Writing the numerator of the integrand as an integral:
$$\Rightarrow\intop_{0}^{\infty}\frac{\intop_{2x}^{6x}\frac{1}{1+y^{2}}dy}{x}dx$$
$$\Rightarrow\intop_{0}^{\infty}\frac{1}{x}\intop_{2x}^{6x}\frac{1}{1+y^{2}}dydx$$
$$\Rightarrow\intop_{2x}^{6x}\frac{1}{x}\intop_{0}^{\infty}\frac{1}{1+y^{2}}dxdy$$

But it seems to be a dead end from here since you have to evaluate x at infinity and 0. I don't know how to continue from here.

 

[RUber]

Can you change the limits of integration so the interior limits are in terms of y? And the exterior limits might be for y from zero to infinity.

 

[Mark44]

Writing the numerator of the integrand as an integral:
$$\Rightarrow\intop_{0}^{\infty}\frac{\intop_{2x}^{6x}\frac{1}{1+y^{2}}dy}{x}dx$$
$$\Rightarrow\intop_{0}^{\infty}\frac{1}{x}\intop_{2x}^{6x}\frac{1}{1+y^{2}}dydx$$
$$\Rightarrow\intop_{2x}^{6x}\frac{1}{x}\intop_{0}^{\infty}\frac{1}{1+y^{2}}dxdy$$

Minor point. The "implies" arrow, $\Rightarrow$, should not be used in place of =; i.e., between expressions that have equal values. Because it means "implies" you also shouldn't use it is the first symbol you write in your work.

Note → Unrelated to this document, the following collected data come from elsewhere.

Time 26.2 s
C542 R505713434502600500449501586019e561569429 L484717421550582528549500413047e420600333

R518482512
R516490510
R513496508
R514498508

"Implies" should be used between two statements (generally equations or inequalities) where the first being true means that the following statement will also be true.

As a simple example,
$$x^2 - 3x + 2 = 0$$
$$\Rightarrow (x - 2)(x - 1) = 0$$
$$\Rightarrow x = 2 \text{ or } x = 1$$

 

[whoareyou]

Can you change the limits of integration so the interior limits are in terms of y? And the exterior limits might be for y from zero to infinity.

I don't understand? The question specifically says that the bounds for the integral in the numerator should be functions of x.

Edit: I think I made a mistake with the bounds when I switched the order of integration. I think it should be:

$$\intop_{y/2}^{y/6}\frac{1}{x}\intop_{0}^{\infty}\frac{1}{1+y^{2}}dxdy$$

But I still run into the same problem ...

Minor point. The "implies" arrow, $\Rightarrow$, should not be used in place of =; i.e., between expressions that have equal values. Because it means "implies" you also shouldn't use it is the first symbol you write in your work.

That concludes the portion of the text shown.